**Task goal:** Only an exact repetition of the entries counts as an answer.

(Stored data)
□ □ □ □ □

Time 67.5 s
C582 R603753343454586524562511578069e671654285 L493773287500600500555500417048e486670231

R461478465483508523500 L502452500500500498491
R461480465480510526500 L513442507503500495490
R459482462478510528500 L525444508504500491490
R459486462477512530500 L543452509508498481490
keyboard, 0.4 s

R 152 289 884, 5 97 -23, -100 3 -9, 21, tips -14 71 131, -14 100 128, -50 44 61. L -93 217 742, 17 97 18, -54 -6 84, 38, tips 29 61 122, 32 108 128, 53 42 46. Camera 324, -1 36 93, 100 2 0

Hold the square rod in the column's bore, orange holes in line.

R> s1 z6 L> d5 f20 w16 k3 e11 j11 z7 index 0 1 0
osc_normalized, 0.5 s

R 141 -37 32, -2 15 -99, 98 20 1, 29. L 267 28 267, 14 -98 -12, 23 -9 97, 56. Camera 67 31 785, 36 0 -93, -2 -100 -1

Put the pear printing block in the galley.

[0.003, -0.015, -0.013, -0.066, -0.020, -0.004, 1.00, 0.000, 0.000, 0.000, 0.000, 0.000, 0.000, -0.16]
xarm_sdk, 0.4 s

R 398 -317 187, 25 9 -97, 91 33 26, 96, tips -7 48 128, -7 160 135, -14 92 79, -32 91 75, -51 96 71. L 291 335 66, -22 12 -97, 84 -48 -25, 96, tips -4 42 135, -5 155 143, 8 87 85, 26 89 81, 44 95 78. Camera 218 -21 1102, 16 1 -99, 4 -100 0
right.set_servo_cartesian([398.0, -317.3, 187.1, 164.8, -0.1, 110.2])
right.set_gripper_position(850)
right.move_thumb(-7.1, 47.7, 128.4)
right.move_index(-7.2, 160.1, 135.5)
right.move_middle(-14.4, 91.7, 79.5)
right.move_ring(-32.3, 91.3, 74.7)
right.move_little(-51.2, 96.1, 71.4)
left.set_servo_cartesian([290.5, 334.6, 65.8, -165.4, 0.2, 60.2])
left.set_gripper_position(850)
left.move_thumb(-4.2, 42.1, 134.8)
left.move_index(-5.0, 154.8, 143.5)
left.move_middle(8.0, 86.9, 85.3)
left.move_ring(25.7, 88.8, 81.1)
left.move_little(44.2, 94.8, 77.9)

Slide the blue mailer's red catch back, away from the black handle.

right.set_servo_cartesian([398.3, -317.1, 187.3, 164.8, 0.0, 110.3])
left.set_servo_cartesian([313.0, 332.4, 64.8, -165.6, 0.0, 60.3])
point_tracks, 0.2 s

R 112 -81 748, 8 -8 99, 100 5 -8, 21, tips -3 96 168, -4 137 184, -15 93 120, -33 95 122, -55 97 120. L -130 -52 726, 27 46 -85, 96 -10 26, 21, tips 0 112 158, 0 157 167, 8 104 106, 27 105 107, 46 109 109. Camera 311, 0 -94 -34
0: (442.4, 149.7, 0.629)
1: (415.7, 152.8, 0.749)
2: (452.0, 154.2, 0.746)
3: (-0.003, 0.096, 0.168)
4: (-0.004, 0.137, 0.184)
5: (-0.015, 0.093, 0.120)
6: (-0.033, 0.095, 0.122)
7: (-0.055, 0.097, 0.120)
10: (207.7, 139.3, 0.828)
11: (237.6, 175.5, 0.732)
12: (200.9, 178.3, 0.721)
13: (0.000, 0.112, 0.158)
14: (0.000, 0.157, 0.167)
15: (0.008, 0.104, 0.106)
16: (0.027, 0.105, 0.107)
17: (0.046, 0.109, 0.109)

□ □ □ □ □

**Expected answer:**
Time 67.5 s
C582 R603753343454586524562511578069e671654285 L493773287500600500555500417048e486670231

R461478465483508523500 L502452500500500498491
R461480465480510526500 L513442507503500495490
R459482462478510528500 L525444508504500491490
R459486462477512530500 L543452509508498481490
keyboard, 0.4 s

R 152 289 884, 5 97 -23, -100 3 -9, 21, tips -14 71 131, -14 100 128, -50 44 61. L -93 217 742, 17 97 18, -54 -6 84, 38, tips 29 61 122, 32 108 128, 53 42 46. Camera 324, -1 36 93, 100 2 0

Hold the square rod in the column's bore, orange holes in line.

R> s1 z6 L> d5 f20 w16 k3 e11 j11 z7 index 0 1 0
osc_normalized, 0.5 s

R 141 -37 32, -2 15 -99, 98 20 1, 29. L 267 28 267, 14 -98 -12, 23 -9 97, 56. Camera 67 31 785, 36 0 -93, -2 -100 -1

Put the pear printing block in the galley.

[0.003, -0.015, -0.013, -0.066, -0.020, -0.004, 1.00, 0.000, 0.000, 0.000, 0.000, 0.000, 0.000, -0.16]
xarm_sdk, 0.4 s

R 398 -317 187, 25 9 -97, 91 33 26, 96, tips -7 48 128, -7 160 135, -14 92 79, -32 91 75, -51 96 71. L 291 335 66, -22 12 -97, 84 -48 -25, 96, tips -4 42 135, -5 155 143, 8 87 85, 26 89 81, 44 95 78. Camera 218 -21 1102, 16 1 -99, 4 -100 0
right.set_servo_cartesian([398.0, -317.3, 187.1, 164.8, -0.1, 110.2])
right.set_gripper_position(850)
right.move_thumb(-7.1, 47.7, 128.4)
right.move_index(-7.2, 160.1, 135.5)
right.move_middle(-14.4, 91.7, 79.5)
right.move_ring(-32.3, 91.3, 74.7)
right.move_little(-51.2, 96.1, 71.4)
left.set_servo_cartesian([290.5, 334.6, 65.8, -165.4, 0.2, 60.2])
left.set_gripper_position(850)
left.move_thumb(-4.2, 42.1, 134.8)
left.move_index(-5.0, 154.8, 143.5)
left.move_middle(8.0, 86.9, 85.3)
left.move_ring(25.7, 88.8, 81.1)
left.move_little(44.2, 94.8, 77.9)

Slide the blue mailer's red catch back, away from the black handle.

right.set_servo_cartesian([398.3, -317.1, 187.3, 164.8, 0.0, 110.3])
left.set_servo_cartesian([313.0, 332.4, 64.8, -165.6, 0.0, 60.3])
point_tracks, 0.2 s

R 112 -81 748, 8 -8 99, 100 5 -8, 21, tips -3 96 168, -4 137 184, -15 93 120, -33 95 122, -55 97 120. L -130 -52 726, 27 46 -85, 96 -10 26, 21, tips 0 112 158, 0 157 167, 8 104 106, 27 105 107, 46 109 109. Camera 311, 0 -94 -34
0: (442.4, 149.7, 0.629)
1: (415.7, 152.8, 0.749)
2: (452.0, 154.2, 0.746)
3: (-0.003, 0.096, 0.168)
4: (-0.004, 0.137, 0.184)
5: (-0.015, 0.093, 0.120)
6: (-0.033, 0.095, 0.122)
7: (-0.055, 0.097, 0.120)
10: (207.7, 139.3, 0.828)
11: (237.6, 175.5, 0.732)
12: (200.9, 178.3, 0.721)
13: (0.000, 0.112, 0.158)
14: (0.000, 0.157, 0.167)
15: (0.008, 0.104, 0.106)
16: (0.027, 0.105, 0.107)
17: (0.046, 0.109, 0.109)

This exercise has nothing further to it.